Apresentação do problema
No futebol de formação, os miúdos treinam e competem em grupos definidos pela sua idade cronológica (e.g., Sub-11 ou Sub-12). Crianças e jovens da mesma faixa etária podem, contudo, demonstrar variações significativas na maturação biológica, visto que alguns indivíduos entram na puberdade mais cedo e outros numa fase mais tardia da sua vida. Estas diferenças individuais representam um desafio considerável para os agentes envolvidos no processo de identificação e desenvolvimento do talento no desporto. Por exemplo, um treinador terá de gerir, treinar e avaliar jogadores com características bastante distintas em termos de tamanho, potencial atlético e nível maturacional (i.e., pré, durante ou pós-puberdade).

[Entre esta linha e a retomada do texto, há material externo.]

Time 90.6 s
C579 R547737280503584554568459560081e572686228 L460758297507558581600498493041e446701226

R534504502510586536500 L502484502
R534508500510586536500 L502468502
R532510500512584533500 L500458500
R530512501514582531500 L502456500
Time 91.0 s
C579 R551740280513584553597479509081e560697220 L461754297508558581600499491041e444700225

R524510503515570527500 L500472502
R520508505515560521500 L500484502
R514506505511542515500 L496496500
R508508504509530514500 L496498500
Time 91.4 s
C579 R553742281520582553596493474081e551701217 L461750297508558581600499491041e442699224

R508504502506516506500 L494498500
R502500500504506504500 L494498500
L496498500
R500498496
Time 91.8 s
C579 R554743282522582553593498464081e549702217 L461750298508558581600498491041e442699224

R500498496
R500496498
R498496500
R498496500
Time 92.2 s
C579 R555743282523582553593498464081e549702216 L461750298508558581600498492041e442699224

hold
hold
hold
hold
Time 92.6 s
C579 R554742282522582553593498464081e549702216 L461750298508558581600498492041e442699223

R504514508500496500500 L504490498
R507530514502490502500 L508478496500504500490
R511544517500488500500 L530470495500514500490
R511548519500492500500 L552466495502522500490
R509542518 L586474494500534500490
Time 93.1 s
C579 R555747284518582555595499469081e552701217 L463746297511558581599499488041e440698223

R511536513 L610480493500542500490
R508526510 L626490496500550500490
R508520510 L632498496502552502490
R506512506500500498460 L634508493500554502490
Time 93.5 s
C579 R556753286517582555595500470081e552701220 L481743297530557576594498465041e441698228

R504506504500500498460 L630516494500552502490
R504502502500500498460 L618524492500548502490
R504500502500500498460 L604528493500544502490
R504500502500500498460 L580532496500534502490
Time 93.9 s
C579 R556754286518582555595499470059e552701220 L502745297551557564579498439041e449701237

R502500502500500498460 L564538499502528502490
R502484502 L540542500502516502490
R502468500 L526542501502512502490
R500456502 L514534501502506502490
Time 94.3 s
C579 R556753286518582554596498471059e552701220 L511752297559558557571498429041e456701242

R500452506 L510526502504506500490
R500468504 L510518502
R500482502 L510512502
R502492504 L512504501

No período pubertário, as diferenças interindividuais na maturação biológica têm um enorme impacto ao nível do rendimento desportivo. Às variações marcantes na altura e no peso dos jovens, típicas do “salto pubertário”, concorre o desenvolvimento de diversos atributos fisiológicos e funcionais. Como o futebol é uma modalidade que requer características físicas bem desenvolvidas (e.g., velocidade, potência e agilidade), o crescimento e a maturação devem ser equacionados ao avaliar os jogadores e ao tomar decisões referentes à identificação e à seleção do talento. Neste âmbito, o conceito de “inaptidão do adolescente” (do britânico “adolescent awkwardness”), tem sido proposto e largamente debatido pelas ciências pediátricas. Este fenómeno refere-se à disrupção temporária no controlo neuromuscular e na capacidade propriocetiva que coincide com o salto pubertário, estando associado a uma combinação de fatores: modificações rápidas e assíncronas no tamanho e na composição corporal; redução da mobilidade, flexibilidade e coordenação; alterações profundas de força e potência; mudanças no modo como o cérebro assimila e processa informações relativas à posição corporal (Quatman-Yates et al., 2012; John et al., 2018; Viel et al., 2009). Evidências científicas sugerem que existe pelo menos um "plateau" ou um declínio em tarefas que requeiram equilíbrio e coordenação durante o salto pubertário, especialmente nos rapazes (Beunen & Malina, 1988; Quatman-Yates et al., 2012; Ryan et al., 2018).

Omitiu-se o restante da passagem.